El futuro Secretario de Cultura podrá hablarse de tú con otros secretarios, sin la dependencia sectorial que actualmente tiene y que la supedita al Secretario de Educación.

No obstante —como ya es parte del estilo de este gobierno—, el anuncio no vino acompañado de un informe de resultados. Peña Nieto no presentó un balance de lo que el  CONACULTA avanzó en materia cultura.
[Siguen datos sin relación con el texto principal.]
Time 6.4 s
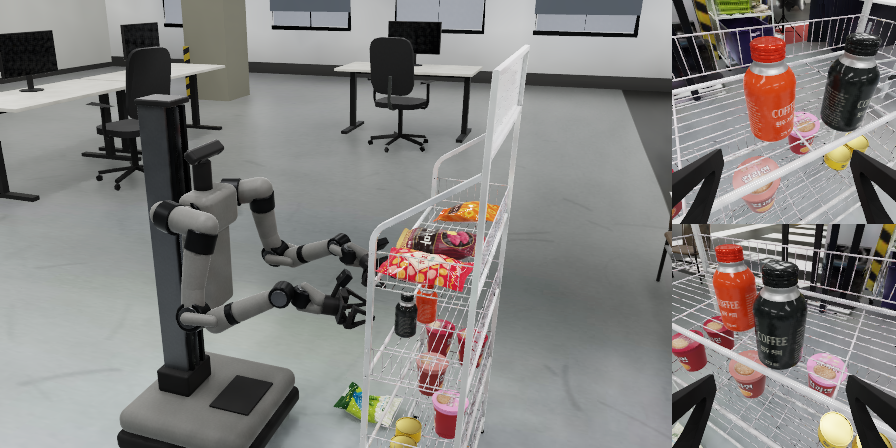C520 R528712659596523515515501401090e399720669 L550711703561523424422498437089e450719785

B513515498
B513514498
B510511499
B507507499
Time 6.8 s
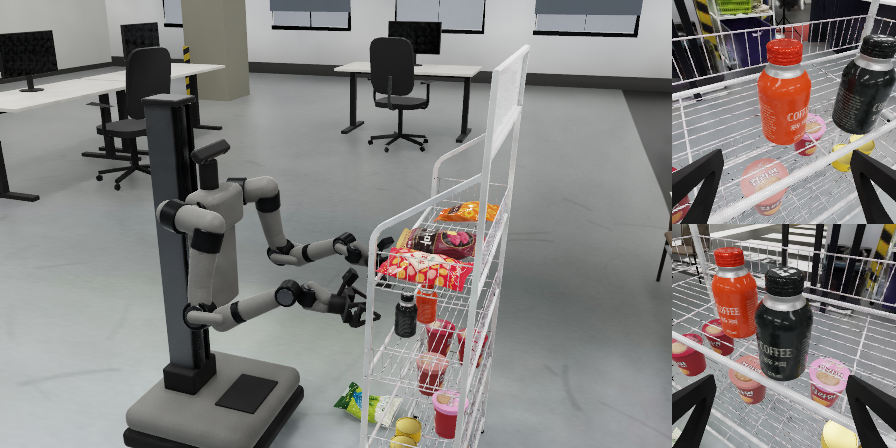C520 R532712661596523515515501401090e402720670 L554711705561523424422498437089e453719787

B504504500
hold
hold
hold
No menciona las áreas que deben reforzarse. No menciona nada respecto al estado de la cultura en las entidades federativas. No aportó datos de ninguna naturaleza que sirvieran como soporte a una decisión que, le guste o no, debe respaldar y sustentar. De esa manera, lo que podría haber sido una buena idea, queda como una ocurrencia de un régimen que busca sacar del sombrero temas empáticos para poder enganchar con un público cada vez más enojado.
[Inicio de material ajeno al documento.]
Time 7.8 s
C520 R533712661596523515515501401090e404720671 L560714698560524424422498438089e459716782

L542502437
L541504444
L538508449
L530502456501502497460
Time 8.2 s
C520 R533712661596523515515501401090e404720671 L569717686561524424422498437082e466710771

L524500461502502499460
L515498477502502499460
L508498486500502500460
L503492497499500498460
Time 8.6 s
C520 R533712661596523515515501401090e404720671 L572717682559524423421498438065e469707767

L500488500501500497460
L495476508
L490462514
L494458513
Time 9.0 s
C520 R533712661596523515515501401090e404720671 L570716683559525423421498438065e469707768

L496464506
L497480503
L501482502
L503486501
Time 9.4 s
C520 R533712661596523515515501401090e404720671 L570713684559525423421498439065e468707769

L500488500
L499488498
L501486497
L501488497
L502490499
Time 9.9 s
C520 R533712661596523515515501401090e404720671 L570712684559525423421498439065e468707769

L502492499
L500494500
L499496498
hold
El gobierno federal quiere hacer magia y recurre a la vaquita marina o a la cultura, como conejos y palomas que el mago se saca de la manga, para buscar el aplauso fácil. Una vez más, la naturaleza antidemocrática del régimen y la herencia del partido que gobierna se pone de manifiesto en la metodología o, mejor dicho, en la ausencia de una metodología que habría permitido socializar la idea de un cambio en el CONACULTA para, posteriormente, determinar hacia dónde y cómo conducir a una institución.
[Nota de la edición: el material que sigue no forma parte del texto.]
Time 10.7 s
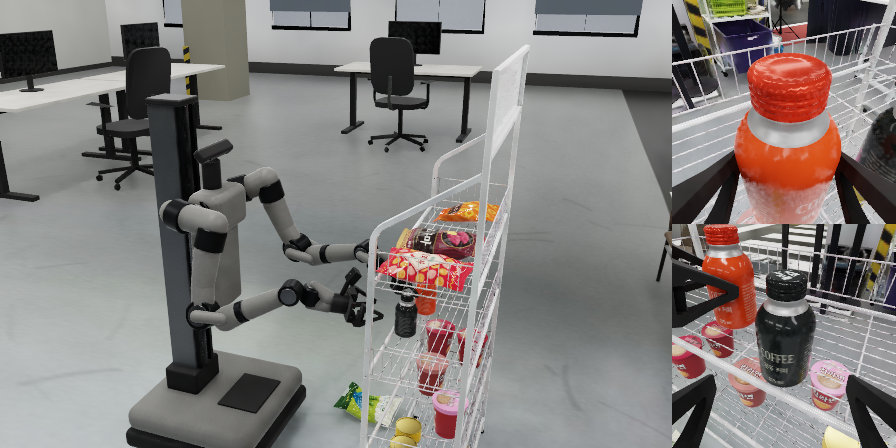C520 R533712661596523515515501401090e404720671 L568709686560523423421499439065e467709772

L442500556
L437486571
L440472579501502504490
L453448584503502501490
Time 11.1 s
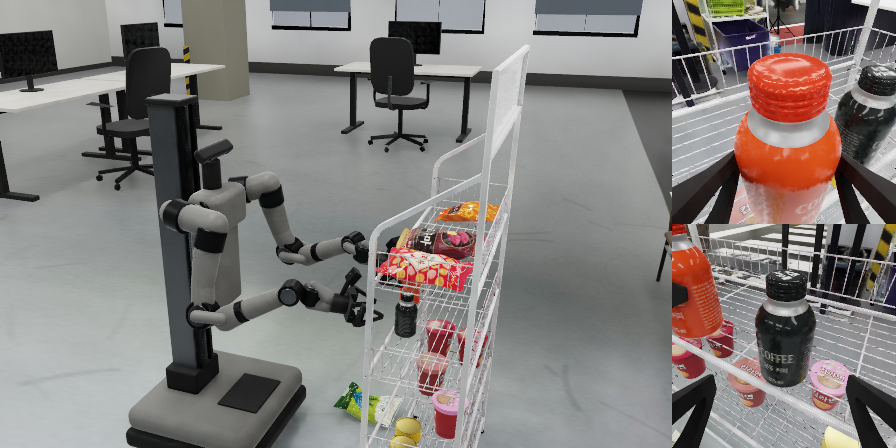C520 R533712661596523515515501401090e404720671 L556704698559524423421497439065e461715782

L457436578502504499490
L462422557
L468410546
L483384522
¿Alguien tiene conocimiento de si se realizaron foros y consultas para construir la propuesta de Secretaría de Cultura? ¿Alguien sabe si existe un diagnóstico nacional que permita diseñar una organización que, precisamente, responda desde su diseño a las problemáticas estructurales, financieras, regionales de la cultura?  ¿Alguien conoce cuál es la estrategia propuesta para esta nueva secretaría para la difusión cultural, las producciones, el impulso a las industrias creativas, la relación con los creadores, el manejo de los espacios culturales, los planes de desarrollo de nueva infraestructura cultural, la formación de públicos, el papel del municipio en materia cultural, el estado del patrimonio cultural, el marco legislativo de la cultura, la situación de los gremios culturales, la descentralización y desarrollo regionales?

Estoy seguro que nadie lo sabe, porque sencillamente no se hizo. Este gobierno, se equivoca hasta en las materias más nobles, en donde puede marcar diferencias de forma simple. Este gobierno hace las cosas al revés. Propone una iniciativa sin saber para qué y sin saber explicar por qué. La Secretaría de Cultura, de origen, tiene el sello del gobierno: es una ocurrencia y carece de consenso social.